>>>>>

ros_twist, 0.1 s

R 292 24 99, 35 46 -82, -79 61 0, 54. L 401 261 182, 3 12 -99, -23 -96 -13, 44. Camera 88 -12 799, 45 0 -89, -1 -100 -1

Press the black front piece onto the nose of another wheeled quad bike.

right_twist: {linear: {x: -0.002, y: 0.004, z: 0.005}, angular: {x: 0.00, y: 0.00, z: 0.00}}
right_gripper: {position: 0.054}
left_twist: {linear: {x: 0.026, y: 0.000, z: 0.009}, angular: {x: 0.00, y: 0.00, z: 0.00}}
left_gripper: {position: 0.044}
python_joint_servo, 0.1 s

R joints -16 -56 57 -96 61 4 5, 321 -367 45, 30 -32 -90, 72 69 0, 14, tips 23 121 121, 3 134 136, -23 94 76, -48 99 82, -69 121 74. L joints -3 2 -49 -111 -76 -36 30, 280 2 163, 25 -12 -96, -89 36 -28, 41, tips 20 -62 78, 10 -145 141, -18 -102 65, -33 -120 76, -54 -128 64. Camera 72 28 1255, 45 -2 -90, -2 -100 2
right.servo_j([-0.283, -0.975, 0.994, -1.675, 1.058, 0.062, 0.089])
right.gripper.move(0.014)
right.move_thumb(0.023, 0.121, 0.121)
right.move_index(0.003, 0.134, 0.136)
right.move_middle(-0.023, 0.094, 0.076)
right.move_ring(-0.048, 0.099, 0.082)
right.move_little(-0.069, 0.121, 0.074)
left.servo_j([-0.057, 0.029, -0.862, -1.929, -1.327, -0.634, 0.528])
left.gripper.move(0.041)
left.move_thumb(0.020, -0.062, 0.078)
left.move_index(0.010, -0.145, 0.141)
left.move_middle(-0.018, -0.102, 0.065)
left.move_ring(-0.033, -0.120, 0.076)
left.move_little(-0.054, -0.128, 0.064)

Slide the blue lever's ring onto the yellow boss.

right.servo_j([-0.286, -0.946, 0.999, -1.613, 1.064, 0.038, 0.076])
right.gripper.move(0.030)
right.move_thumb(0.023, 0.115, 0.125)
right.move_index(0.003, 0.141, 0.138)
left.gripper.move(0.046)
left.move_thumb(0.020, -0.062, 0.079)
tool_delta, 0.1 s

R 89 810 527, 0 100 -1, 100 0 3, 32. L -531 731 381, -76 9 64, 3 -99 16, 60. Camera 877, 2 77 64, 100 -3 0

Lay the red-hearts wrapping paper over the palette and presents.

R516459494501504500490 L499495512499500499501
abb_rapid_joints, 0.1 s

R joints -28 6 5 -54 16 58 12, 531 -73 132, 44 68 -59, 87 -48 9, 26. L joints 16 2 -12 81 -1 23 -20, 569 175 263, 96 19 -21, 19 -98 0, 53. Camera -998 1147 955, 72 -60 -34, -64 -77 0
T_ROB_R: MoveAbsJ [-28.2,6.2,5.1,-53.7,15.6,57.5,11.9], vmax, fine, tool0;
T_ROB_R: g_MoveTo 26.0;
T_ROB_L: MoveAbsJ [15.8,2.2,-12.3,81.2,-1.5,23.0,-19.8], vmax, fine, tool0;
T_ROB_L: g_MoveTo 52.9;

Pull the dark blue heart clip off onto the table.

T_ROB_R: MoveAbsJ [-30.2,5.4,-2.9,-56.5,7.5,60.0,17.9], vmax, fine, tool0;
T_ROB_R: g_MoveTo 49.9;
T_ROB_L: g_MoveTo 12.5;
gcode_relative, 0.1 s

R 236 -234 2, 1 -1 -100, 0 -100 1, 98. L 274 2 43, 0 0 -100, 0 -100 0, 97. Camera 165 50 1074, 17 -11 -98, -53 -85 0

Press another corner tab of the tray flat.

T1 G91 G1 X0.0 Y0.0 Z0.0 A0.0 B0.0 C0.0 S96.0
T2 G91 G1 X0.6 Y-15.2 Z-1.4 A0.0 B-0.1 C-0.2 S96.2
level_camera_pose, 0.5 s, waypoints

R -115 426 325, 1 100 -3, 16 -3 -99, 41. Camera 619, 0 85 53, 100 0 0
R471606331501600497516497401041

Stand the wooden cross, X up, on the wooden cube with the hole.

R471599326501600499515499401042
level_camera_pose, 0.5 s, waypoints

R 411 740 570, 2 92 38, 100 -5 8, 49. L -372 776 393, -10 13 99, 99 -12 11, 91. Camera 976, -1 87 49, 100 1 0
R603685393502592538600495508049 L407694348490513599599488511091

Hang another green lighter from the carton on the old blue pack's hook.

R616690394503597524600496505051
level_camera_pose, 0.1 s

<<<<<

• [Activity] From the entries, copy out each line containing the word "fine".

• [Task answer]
T_ROB_R: MoveAbsJ [-28.2,6.2,5.1,-53.7,15.6,57.5,11.9], vmax, fine, tool0;
T_ROB_L: MoveAbsJ [15.8,2.2,-12.3,81.2,-1.5,23.0,-19.8], vmax, fine, tool0;
T_ROB_R: MoveAbsJ [-30.2,5.4,-2.9,-56.5,7.5,60.0,17.9], vmax, fine, tool0;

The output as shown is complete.